Yes I do know how a counterweights work. In principle if the elevator can be shift sideways then the counterweights can be too. Of course when the elevator goes up and down it will need to be linked to a counterweight, but as long as this linkage can be made transient then should work.
The elevator conserves energy by having a counterweight, and the work needed for moving the elevator (disregarding the loss of the system) is 0 if the elevator is empty and the counterweight is the same weight of the elevator.
This is true for the length of the rope.
Now if you have a 99 storey building, with side moving elevators, you cannot have counterweights, as the ropes would be in each others' way when moving sideways. Either having a rope in way for 99 storeys in worst case, or with shorter ropes you increase complexity even further and negate the energy saving. if travelling further than the length of the rope.
The only advantage of this design is the lack of ropes. The downside is increased energy use.
Regarding transient linkings: even more complexity, and possibly the cabins need to wait for the counterweight to arrive, and hand over the counterweights? Even scheduling complexity is increased. Totally useless, as to have it a bit feasable you need to sill keed the functionality of counterweightless motion.
You can understand this by drawing if still not clear.
You don’t need ropes to have a counterweight. The same effect can be accomplished with track and gears.
I do agree with you that having independent counterweights would increase the complexity and the likelihood of a breakdown. Ultimately any solution would depend on the value being provided by the solution verse the increased cost or either maintenance or energy costs.
More importantly the purpose of me suggesting this solution was not to solve the elevator problem (I am sure lots of engineers have thought more deeply about this than me), but to discuss the problem.
Oh, OK. I think that an energy recuperation system and simply a "vertical railway" is simpler and more robust overall. No ropes needed just electric wiring, and elevators moving down are the counter weights. But this is basically what is demonstrated.
What I thought parent meant was using counterweights in the more traditional sense.

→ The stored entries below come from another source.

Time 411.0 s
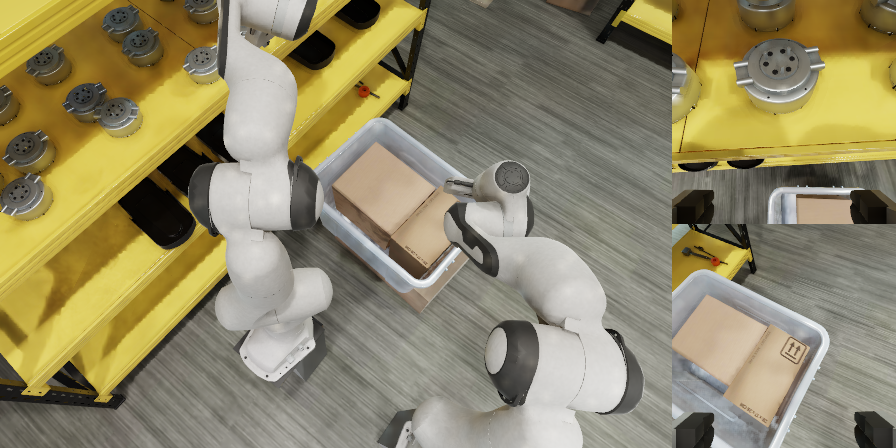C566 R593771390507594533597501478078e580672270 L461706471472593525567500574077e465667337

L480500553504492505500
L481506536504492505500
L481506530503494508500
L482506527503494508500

And yes, moving down also returns the energy, after all gravitational field is conservative. The real use of the counterweight is that the power needed to lift is less (you only need to work to lift the cargo), which means cost savings in motors, wiring, electricity, etc. Those saving by a mechanical counterweight system cannot be had with this setup without insane complexity. With today's solid state power electronics it is simpler and more reliable to use an electronic solution.
Discarding system losses, an elevator without counterweight will also use 0 energy for the up/down cycle (assuming load goes up and some time later down): the energy invested while pulling up the system can be recovered when descending.

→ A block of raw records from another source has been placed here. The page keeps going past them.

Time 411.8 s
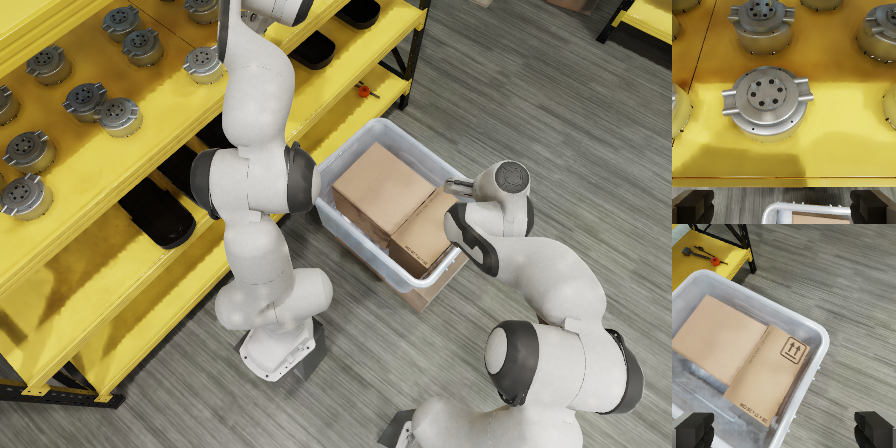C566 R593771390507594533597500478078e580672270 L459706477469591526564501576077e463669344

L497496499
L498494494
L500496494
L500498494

Yes, at the cost of even more complexity. The problem with this idea is insane complexity.
One of 3 elevators in the office building is out of operation every two weeks. ThyssenKrupp comes and repairs it every now and then. They are simple elevators. The reliability I can imagine from my experience with TK elevators I think the floors will be a better option.
Once I was working for a TK company, and the TK elevator broke down. It was not repaired by the sibling company for a whole month because of some component shortage... That was a simple elevator in a 5 storey building.